“Sales in China are in a very bad situation,“ continued Vanko. “It is not a secret that, generally, the tire market in China is [experiencing] decreases, very deep decreases, because of [the loss of sales in] the US, and because of [declines in] Russian and European markets.”
The Chinese proportion of business has dropped significantly for all equipment suppliers, including overseas players with customers in China, he also pointed out.
In response, Mesnac is now focusing more on developing new projects in overseas countries including the US, Brazil and Mexico. Another target is Iran, now that sanctions have been lifted.
“We have customers all over the world and this number is increasing,” said Vanko. “What is different is that we have more important strategic customers, from the top 10, let’s say.
“This is not time to get bigger and bigger: it is time for providing some very precise machines and fulfiling the requirements of the top customers.”
The Mesnac boss went on to identify some helpful trends in the market, including a shift by tire makers from making their own tire-building equipment to purchasing it from outside manufacturers.
“This is a very interesting chance for machinery makers,” said Vanko. “We can provide the R&D, the production and the service. This is the way we would like to go.”
Another positive, he said, is the tire industry’s current drive to use more silica in its rubber compounds: “This new trend in the construction of the tire helps us to be more active in the mixing area. Companies are starting to invest more in the mixing area and looking at modernisation.”
Vanko went on to emphasise that the smart factory project remained Mesnac’s number 1 priority. The company, he said, is continuing to develop integrated automation technology for every stage of tire manufacture, from mixing and testing through to handling and storage.

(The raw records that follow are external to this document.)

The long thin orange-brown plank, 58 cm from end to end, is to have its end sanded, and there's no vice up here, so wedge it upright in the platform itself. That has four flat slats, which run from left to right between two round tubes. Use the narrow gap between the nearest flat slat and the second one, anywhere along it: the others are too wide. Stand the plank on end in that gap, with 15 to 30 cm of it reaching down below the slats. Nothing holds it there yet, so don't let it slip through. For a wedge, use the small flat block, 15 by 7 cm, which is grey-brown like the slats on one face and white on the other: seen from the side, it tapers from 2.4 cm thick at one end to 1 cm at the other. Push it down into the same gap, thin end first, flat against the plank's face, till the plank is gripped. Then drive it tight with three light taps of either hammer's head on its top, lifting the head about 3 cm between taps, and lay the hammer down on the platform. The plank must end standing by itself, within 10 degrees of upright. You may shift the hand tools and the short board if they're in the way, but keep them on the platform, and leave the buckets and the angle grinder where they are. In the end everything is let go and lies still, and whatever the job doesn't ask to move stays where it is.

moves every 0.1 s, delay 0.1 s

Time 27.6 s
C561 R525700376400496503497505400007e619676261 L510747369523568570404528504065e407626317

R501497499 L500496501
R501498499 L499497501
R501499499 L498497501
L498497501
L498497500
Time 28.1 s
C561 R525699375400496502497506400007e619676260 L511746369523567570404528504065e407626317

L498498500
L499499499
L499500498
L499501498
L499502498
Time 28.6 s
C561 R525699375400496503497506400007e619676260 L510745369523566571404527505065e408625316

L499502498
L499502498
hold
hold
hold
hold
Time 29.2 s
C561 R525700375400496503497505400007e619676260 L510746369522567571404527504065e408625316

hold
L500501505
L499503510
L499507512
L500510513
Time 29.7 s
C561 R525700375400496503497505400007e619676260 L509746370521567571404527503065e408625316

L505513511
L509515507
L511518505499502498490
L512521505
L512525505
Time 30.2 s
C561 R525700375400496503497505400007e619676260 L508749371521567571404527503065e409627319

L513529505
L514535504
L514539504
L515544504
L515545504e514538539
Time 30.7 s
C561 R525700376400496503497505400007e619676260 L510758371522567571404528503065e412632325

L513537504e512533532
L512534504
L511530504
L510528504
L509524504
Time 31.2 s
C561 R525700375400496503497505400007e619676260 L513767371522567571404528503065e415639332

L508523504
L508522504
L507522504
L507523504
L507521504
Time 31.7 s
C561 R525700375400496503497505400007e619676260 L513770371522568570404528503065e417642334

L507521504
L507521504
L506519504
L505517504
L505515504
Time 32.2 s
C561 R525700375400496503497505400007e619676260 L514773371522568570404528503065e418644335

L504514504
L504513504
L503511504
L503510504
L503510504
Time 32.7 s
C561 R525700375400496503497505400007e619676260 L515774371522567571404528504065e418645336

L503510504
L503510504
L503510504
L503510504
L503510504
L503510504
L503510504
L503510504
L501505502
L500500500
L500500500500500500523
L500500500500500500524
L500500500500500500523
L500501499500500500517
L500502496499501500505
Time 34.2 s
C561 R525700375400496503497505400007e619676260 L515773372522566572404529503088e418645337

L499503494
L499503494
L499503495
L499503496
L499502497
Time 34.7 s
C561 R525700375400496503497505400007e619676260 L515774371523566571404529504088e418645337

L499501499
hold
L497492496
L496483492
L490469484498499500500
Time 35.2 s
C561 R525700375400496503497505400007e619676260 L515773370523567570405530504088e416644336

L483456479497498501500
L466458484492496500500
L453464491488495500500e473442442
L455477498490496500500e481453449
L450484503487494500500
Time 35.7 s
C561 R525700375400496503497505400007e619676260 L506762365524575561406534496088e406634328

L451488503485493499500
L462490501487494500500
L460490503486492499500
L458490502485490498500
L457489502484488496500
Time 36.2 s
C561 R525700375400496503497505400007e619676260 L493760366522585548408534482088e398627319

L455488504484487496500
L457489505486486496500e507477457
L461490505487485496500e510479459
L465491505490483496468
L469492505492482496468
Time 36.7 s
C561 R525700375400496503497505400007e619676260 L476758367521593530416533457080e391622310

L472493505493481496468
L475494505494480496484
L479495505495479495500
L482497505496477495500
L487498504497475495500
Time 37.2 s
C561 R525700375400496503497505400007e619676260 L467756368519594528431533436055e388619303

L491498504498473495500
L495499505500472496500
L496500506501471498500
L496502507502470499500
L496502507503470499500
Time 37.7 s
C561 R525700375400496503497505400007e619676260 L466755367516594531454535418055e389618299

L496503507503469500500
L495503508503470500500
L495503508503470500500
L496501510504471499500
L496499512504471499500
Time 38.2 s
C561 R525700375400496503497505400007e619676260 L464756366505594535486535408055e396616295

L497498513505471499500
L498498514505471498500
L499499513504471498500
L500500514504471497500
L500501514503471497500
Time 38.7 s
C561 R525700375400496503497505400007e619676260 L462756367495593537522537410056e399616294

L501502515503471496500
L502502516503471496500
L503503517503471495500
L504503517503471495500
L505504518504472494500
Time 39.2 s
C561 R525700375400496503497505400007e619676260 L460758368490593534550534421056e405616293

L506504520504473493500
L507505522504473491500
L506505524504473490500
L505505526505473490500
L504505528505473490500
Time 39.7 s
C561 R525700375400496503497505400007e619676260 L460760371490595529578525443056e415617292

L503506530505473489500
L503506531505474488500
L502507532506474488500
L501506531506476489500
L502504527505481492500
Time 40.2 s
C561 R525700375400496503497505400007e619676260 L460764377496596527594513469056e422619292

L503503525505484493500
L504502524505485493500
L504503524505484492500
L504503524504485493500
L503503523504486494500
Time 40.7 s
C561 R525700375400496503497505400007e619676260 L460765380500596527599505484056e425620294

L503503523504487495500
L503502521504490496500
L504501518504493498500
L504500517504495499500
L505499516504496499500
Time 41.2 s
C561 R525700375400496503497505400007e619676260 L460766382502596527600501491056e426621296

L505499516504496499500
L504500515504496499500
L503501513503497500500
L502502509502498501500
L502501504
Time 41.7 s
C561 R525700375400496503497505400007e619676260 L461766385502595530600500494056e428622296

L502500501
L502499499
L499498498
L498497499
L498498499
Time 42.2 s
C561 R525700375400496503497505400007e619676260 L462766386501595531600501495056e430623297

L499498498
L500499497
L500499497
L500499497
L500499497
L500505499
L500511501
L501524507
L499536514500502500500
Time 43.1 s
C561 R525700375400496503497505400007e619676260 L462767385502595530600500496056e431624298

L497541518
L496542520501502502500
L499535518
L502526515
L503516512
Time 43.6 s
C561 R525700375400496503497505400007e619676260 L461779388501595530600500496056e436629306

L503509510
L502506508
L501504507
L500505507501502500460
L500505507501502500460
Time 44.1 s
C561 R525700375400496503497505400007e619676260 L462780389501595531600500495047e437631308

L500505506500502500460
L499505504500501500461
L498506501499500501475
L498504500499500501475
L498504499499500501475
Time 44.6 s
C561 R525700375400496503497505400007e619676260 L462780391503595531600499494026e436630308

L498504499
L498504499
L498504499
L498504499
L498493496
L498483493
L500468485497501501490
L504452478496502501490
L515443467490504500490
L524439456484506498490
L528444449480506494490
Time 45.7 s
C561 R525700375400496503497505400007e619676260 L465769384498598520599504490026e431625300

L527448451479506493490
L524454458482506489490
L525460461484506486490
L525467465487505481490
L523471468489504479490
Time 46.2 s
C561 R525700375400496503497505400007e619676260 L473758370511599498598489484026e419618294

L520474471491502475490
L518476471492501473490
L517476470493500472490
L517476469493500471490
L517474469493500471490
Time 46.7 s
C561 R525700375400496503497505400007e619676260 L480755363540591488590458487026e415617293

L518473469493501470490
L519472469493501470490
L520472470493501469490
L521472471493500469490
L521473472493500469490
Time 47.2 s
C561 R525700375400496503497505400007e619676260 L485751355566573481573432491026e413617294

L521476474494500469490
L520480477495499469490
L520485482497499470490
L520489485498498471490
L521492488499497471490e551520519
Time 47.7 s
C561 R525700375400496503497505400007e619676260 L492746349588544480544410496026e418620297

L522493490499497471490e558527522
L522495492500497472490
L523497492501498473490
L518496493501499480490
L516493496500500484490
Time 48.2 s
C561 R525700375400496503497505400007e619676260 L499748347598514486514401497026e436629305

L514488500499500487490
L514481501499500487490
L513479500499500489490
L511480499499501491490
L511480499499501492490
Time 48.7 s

The concept, he said, is now starting to interest ”even the most conservative customers in the tire sector, who never talked about it before”. This is, in part, because the company now has projects that show the savings that can be made in terms of people, operating costs and footprint on the factory floor.
Efficiencies include optimising processes such as pre-processing polymers and transfer to the mixer, combining polymers according to viscosity and filling the mixer automatically without an operator, the Mesnac VP said.
Another Chinese machinery maker Tianjin Saixiang Technology Co. Ltd (TST), meanwhile, pegged its 2015 annual sales at 362 million yuan (€50 million), down by 51 percent from 2014. The company saw a €13 million net loss last year compared to €7 million net profit in 2014, according to its statement in February.
The statement attributed the slide to a languid market in both China and overseas. TST’s total assets also dropped by 3 percent to €238 million.
Zhang Jiliang, vice general manager of TST said that the industry in China faced some major challenges, and that Chinese tire manufacturers must develop new strategies for the future.
This could include setting up tire plants abroad, for example, in south east Asia, suggested Zhang, citing the examples of Qingdao Sentury Tire Co Ltd and Shandong Linglong Tire Co Ltd, which have new facilities in Thailand.